Twitter conversations on Indian female athletes in Tokyo


Dr Kulveen Trehan

Faculty at University School of Mass Communication, Guru Gobind Singh Indraprastha University, Govt. of NCT of Delhi, India. She has presented several papers on media coverage of women in sports, construction of female athletes in digital campaigns and published on Indian sportswomen’s official dress code.  

Section 2: Media Coverage & Representation

The London Olympiad was called the Twitter Olympics (Creedon,2014). Ever since, Twitter has grown as a space to spotlight issues of gender and social identity in the world of sports.  “Sports Twitter” thrives in India, as well, particularly during the Olympics with tweets and hashtags like #Cheer4India and #IndiaAtTokyoOlympics. During the 2020 Tokyo Games, 53 female athletes from India participated in comparison to 68 males, nearly achieving the goal of gender equality.
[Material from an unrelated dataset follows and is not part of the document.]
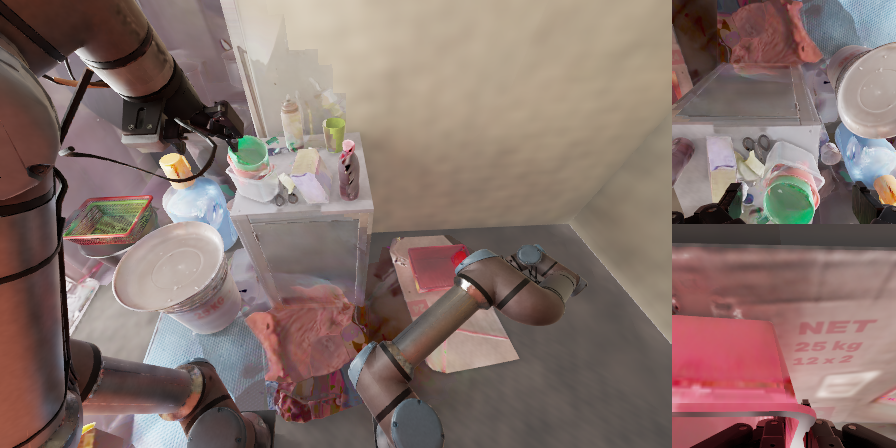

Official handles of the Sports Authority of India, Ministry of Sports and Youth affairs, sports journalists and fans actively used Twitter to discuss women in sports, making it necessary to find patterns in their conversations on female athletes. 

Low levels of sports literacy about female athletes 

Mirabai Chanu who won silver medal on the first day along with PV Sindhu (Bronze) and Lovlina Borgohaine (Bronze) led the twitter charts with maximum engagement.  A closer look, however, reveals that tweets/retweets were largely about the medals, the victories, and the visuals/short videos of the medal winning moments. Twitter users retweeted the victory without much commentary about the player, their style of play, or regional and socio-economic background. Sports Twitter framed these athletes’ with little attention to gender, focusing less on “herspective” and more on sports-led nationalism. In some posts, Chanu Saikom Mirabai was likened to her namesake Meera Bai, a popular Hindu sage who is revered for her devotion to the male god, Lord Krishna, in an illustration of the preferred gender roles in Indian society. Absence of interest and knowledge about female athletes is not unique to India. Lauren Smith has found, that despite differences in format, female athletes are under-represented much like the mainstream media. To address this absence, the blog network www.womentalksports.com and hashtags like #WomeninSport or #Womensupportingwomen mobilize sports fans to watch, comment, and converse on women’s sports in order to promote and empower female athleticism. In the Indian context, the lack of deep conversations on female athletes also stems out of Twitter’s obsession with the men’s cricket team, whereas other sports do not have strong native fandoms. 

Negatively framing the athletes  

Feminine, at times sexualized, images of female athletes like Sania Mirza (tennis), world number one Manu Bhaker (shooting), and Manika Batra (table tennis) have been featured by both media and audiences. Owing to their celebrtization, expectations on social media platforms are amplified. Twitter fans readied themselves for medals. Closer to the Olympics, sports authorities and journalists proactively tweeted about their medal winning potential. In Tokyo, when they lost and bowed out without a medal, Twitter turned hostile. Sports Twitter trolled the women with nasty memes, questioned their competence, and framed them as unworthy of attention and commercial standing (see here, here, here, and below). 

It mirrors the media’s agenda of diminishing a female athlete’s status as a professional player. By contrast, sports writers and reporters on social media were reflective, as they responded by holding conversations on sports performance instead of personalities on platforms like Twitter spaces and clubhouses. Female sports journalists in particular drowned criticism and sexist voices by stating that, “while expressing genuine disappointment is okay the nature of criticism is very harsh.”

Reel over real  

While the spirited performance of the Indian women’s hockey team was appreciated, a tweet by actor Shah Rukh Khan referring to his role as coach of women’s hockey team in his movie Chak De (2007) and the reverent reply by real coach, Sojord Marijne went viral, flooding Twitter with images of actors from the film playing athletes showing a preference for “reel over real,” reinforcing India’s love for sports-based cinema more than real life athletes. 

Resetting the gender agenda     

During the Tokyo Games, sports journalists on social media discarded conventional gender frames and pushed for equal stature for male and female athletes. For example, in an August 4 Clubhouse thread, “Talking Tokyo,” both PR Sreejesh and Savita Punia, goalkeepers of the men’s and women’s field hockey teams, were given equal time. On the last day of the Olympics, when India won Gold in men’s javelin, a special segment acknowledged the performance of golfer Aditi Ashok, who came fourth. Hashtags like #HamariChoriKisiSeKamHaiKya (our daughters are no less than our sons), that questioned the hegemony of men in sports, got support from the influencers. 

In the nutshell, it is evident that Twitter continues to erase women athletes during Olympics. Therefore, sports influencers such as journalists and former female players will have to lead this open forum of self-expression to spotlight women in sports. We saw that former athletes and sports reporters on Twitter were not adversarial; indeed, they countered the excessive criticism produced by a mostly male audience of fans. Reframing women in sports is possible if more women in the audience participate in listening groups and social networks, which happened too rarely during the 2020 Olympic Games.